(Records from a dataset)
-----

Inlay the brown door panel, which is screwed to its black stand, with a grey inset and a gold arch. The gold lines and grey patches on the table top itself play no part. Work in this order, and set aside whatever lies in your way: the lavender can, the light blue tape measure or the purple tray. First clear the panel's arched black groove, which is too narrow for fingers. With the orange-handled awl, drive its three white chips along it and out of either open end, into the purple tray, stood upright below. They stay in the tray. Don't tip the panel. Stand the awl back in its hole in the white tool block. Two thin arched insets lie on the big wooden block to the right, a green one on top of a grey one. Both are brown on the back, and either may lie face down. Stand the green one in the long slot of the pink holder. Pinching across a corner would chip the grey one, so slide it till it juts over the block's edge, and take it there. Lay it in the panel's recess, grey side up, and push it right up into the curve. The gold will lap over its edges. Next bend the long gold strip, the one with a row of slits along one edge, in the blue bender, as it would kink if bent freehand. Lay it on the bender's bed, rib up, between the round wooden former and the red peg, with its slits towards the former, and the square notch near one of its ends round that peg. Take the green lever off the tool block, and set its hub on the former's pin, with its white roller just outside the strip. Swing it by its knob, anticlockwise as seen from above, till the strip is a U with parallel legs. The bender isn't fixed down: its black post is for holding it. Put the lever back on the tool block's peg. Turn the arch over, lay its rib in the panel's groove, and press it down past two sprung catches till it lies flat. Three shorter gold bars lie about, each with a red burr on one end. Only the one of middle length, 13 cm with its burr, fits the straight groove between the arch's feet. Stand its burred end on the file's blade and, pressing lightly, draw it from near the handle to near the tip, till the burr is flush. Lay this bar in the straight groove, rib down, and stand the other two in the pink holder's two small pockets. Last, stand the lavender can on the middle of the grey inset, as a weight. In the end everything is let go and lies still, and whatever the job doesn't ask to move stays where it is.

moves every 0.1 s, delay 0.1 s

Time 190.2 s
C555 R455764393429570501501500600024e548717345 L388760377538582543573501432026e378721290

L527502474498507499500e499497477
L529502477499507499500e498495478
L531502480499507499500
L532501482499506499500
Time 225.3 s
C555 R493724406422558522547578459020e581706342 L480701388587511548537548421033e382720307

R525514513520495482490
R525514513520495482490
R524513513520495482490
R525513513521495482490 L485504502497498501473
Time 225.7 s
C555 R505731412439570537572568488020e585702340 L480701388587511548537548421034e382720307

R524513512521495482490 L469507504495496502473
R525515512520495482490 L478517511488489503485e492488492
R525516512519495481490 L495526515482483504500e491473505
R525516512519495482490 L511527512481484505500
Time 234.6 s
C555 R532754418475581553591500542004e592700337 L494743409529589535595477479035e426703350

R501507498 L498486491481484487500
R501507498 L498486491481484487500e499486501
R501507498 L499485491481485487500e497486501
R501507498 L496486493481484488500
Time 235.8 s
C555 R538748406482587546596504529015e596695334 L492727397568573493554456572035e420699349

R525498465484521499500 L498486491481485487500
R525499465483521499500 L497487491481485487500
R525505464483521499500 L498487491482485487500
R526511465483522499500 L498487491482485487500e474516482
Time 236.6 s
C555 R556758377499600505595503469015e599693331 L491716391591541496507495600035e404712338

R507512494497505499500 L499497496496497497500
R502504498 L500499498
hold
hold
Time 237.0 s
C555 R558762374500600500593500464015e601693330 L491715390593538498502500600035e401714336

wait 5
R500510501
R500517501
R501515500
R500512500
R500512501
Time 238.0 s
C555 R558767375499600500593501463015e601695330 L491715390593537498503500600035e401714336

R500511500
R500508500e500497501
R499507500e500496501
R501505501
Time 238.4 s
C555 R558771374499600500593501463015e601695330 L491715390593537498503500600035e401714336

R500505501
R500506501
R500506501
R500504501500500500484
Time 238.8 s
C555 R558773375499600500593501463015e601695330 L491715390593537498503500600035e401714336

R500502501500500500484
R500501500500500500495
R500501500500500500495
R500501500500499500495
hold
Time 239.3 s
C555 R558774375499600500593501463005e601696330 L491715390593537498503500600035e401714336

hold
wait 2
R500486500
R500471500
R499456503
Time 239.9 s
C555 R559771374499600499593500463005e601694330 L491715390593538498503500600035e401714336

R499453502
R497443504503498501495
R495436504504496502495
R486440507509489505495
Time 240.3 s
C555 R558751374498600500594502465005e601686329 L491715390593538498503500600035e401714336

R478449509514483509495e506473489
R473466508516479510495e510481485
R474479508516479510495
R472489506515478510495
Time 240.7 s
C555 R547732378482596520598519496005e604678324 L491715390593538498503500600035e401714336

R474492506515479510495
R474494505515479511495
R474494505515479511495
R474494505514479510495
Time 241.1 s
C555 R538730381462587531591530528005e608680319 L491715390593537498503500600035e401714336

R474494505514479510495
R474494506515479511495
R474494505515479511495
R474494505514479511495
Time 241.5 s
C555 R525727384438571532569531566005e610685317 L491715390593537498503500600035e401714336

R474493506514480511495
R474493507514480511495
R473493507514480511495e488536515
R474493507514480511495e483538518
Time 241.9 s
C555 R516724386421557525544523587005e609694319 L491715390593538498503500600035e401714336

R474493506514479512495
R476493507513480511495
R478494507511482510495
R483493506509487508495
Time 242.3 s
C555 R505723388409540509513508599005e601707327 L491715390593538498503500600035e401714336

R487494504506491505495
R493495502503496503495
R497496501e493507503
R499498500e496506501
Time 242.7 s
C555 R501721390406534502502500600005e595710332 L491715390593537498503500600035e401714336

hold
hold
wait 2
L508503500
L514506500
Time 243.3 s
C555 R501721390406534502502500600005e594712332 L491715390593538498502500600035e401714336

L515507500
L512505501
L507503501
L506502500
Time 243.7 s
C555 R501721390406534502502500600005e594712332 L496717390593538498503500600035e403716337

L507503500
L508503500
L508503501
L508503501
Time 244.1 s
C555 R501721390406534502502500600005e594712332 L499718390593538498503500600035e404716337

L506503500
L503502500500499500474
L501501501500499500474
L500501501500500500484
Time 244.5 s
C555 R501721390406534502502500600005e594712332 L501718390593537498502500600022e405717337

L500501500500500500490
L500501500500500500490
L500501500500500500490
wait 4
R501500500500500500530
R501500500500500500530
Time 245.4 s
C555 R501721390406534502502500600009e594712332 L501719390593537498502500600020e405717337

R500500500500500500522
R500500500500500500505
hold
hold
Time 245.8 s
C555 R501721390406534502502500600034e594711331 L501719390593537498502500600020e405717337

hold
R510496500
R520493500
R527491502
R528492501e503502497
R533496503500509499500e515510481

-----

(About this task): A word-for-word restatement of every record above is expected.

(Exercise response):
Inlay the brown door panel, which is screwed to its black stand, with a grey inset and a gold arch. The gold lines and grey patches on the table top itself play no part. Work in this order, and set aside whatever lies in your way: the lavender can, the light blue tape measure or the purple tray. First clear the panel's arched black groove, which is too narrow for fingers. With the orange-handled awl, drive its three white chips along it and out of either open end, into the purple tray, stood upright below. They stay in the tray. Don't tip the panel. Stand the awl back in its hole in the white tool block. Two thin arched insets lie on the big wooden block to the right, a green one on top of a grey one. Both are brown on the back, and either may lie face down. Stand the green one in the long slot of the pink holder. Pinching across a corner would chip the grey one, so slide it till it juts over the block's edge, and take it there. Lay it in the panel's recess, grey side up, and push it right up into the curve. The gold will lap over its edges. Next bend the long gold strip, the one with a row of slits along one edge, in the blue bender, as it would kink if bent freehand. Lay it on the bender's bed, rib up, between the round wooden former and the red peg, with its slits towards the former, and the square notch near one of its ends round that peg. Take the green lever off the tool block, and set its hub on the former's pin, with its white roller just outside the strip. Swing it by its knob, anticlockwise as seen from above, till the strip is a U with parallel legs. The bender isn't fixed down: its black post is for holding it. Put the lever back on the tool block's peg. Turn the arch over, lay its rib in the panel's groove, and press it down past two sprung catches till it lies flat. Three shorter gold bars lie about, each with a red burr on one end. Only the one of middle length, 13 cm with its burr, fits the straight groove between the arch's feet. Stand its burred end on the file's blade and, pressing lightly, draw it from near the handle to near the tip, till the burr is flush. Lay this bar in the straight groove, rib down, and stand the other two in the pink holder's two small pockets. Last, stand the lavender can on the middle of the grey inset, as a weight. In the end everything is let go and lies still, and whatever the job doesn't ask to move stays where it is.

moves every 0.1 s, delay 0.1 s

Time 190.2 s
C555 R455764393429570501501500600024e548717345 L388760377538582543573501432026e378721290

L527502474498507499500e499497477
L529502477499507499500e498495478
L531502480499507499500
L532501482499506499500
Time 225.3 s
C555 R493724406422558522547578459020e581706342 L480701388587511548537548421033e382720307

R525514513520495482490
R525514513520495482490
R524513513520495482490
R525513513521495482490 L485504502497498501473
Time 225.7 s
C555 R505731412439570537572568488020e585702340 L480701388587511548537548421034e382720307

R524513512521495482490 L469507504495496502473
R525515512520495482490 L478517511488489503485e492488492
R525516512519495481490 L495526515482483504500e491473505
R525516512519495482490 L511527512481484505500
Time 234.6 s
C555 R532754418475581553591500542004e592700337 L494743409529589535595477479035e426703350

R501507498 L498486491481484487500
R501507498 L498486491481484487500e499486501
R501507498 L499485491481485487500e497486501
R501507498 L496486493481484488500
Time 235.8 s
C555 R538748406482587546596504529015e596695334 L492727397568573493554456572035e420699349

R525498465484521499500 L498486491481485487500
R525499465483521499500 L497487491481485487500
R525505464483521499500 L498487491482485487500
R526511465483522499500 L498487491482485487500e474516482
Time 236.6 s
C555 R556758377499600505595503469015e599693331 L491716391591541496507495600035e404712338

R507512494497505499500 L499497496496497497500
R502504498 L500499498
hold
hold
Time 237.0 s
C555 R558762374500600500593500464015e601693330 L491715390593538498502500600035e401714336

wait 5
R500510501
R500517501
R501515500
R500512500
R500512501
Time 238.0 s
C555 R558767375499600500593501463015e601695330 L491715390593537498503500600035e401714336

R500511500
R500508500e500497501
R499507500e500496501
R501505501
Time 238.4 s
C555 R558771374499600500593501463015e601695330 L491715390593537498503500600035e401714336

R500505501
R500506501
R500506501
R500504501500500500484
Time 238.8 s
C555 R558773375499600500593501463015e601695330 L491715390593537498503500600035e401714336

R500502501500500500484
R500501500500500500495
R500501500500500500495
R500501500500499500495
hold
Time 239.3 s
C555 R558774375499600500593501463005e601696330 L491715390593537498503500600035e401714336

hold
wait 2
R500486500
R500471500
R499456503
Time 239.9 s
C555 R559771374499600499593500463005e601694330 L491715390593538498503500600035e401714336

R499453502
R497443504503498501495
R495436504504496502495
R486440507509489505495
Time 240.3 s
C555 R558751374498600500594502465005e601686329 L491715390593538498503500600035e401714336

R478449509514483509495e506473489
R473466508516479510495e510481485
R474479508516479510495
R472489506515478510495
Time 240.7 s
C555 R547732378482596520598519496005e604678324 L491715390593538498503500600035e401714336

R474492506515479510495
R474494505515479511495
R474494505515479511495
R474494505514479510495
Time 241.1 s
C555 R538730381462587531591530528005e608680319 L491715390593537498503500600035e401714336

R474494505514479510495
R474494506515479511495
R474494505515479511495
R474494505514479511495
Time 241.5 s
C555 R525727384438571532569531566005e610685317 L491715390593537498503500600035e401714336

R474493506514480511495
R474493507514480511495
R473493507514480511495e488536515
R474493507514480511495e483538518
Time 241.9 s
C555 R516724386421557525544523587005e609694319 L491715390593538498503500600035e401714336

R474493506514479512495
R476493507513480511495
R478494507511482510495
R483493506509487508495
Time 242.3 s
C555 R505723388409540509513508599005e601707327 L491715390593538498503500600035e401714336

R487494504506491505495
R493495502503496503495
R497496501e493507503
R499498500e496506501
Time 242.7 s
C555 R501721390406534502502500600005e595710332 L491715390593537498503500600035e401714336

hold
hold
wait 2
L508503500
L514506500
Time 243.3 s
C555 R501721390406534502502500600005e594712332 L491715390593538498502500600035e401714336

L515507500
L512505501
L507503501
L506502500
Time 243.7 s
C555 R501721390406534502502500600005e594712332 L496717390593538498503500600035e403716337

L507503500
L508503500
L508503501
L508503501
Time 244.1 s
C555 R501721390406534502502500600005e594712332 L499718390593538498503500600035e404716337

L506503500
L503502500500499500474
L501501501500499500474
L500501501500500500484
Time 244.5 s
C555 R501721390406534502502500600005e594712332 L501718390593537498502500600022e405717337

L500501500500500500490
L500501500500500500490
L500501500500500500490
wait 4
R501500500500500500530
R501500500500500500530
Time 245.4 s
C555 R501721390406534502502500600009e594712332 L501719390593537498502500600020e405717337

R500500500500500500522
R500500500500500500505
hold
hold
Time 245.8 s
C555 R501721390406534502502500600034e594711331 L501719390593537498502500600020e405717337

hold
R510496500
R520493500
R527491502
R528492501e503502497
R533496503500509499500e515510481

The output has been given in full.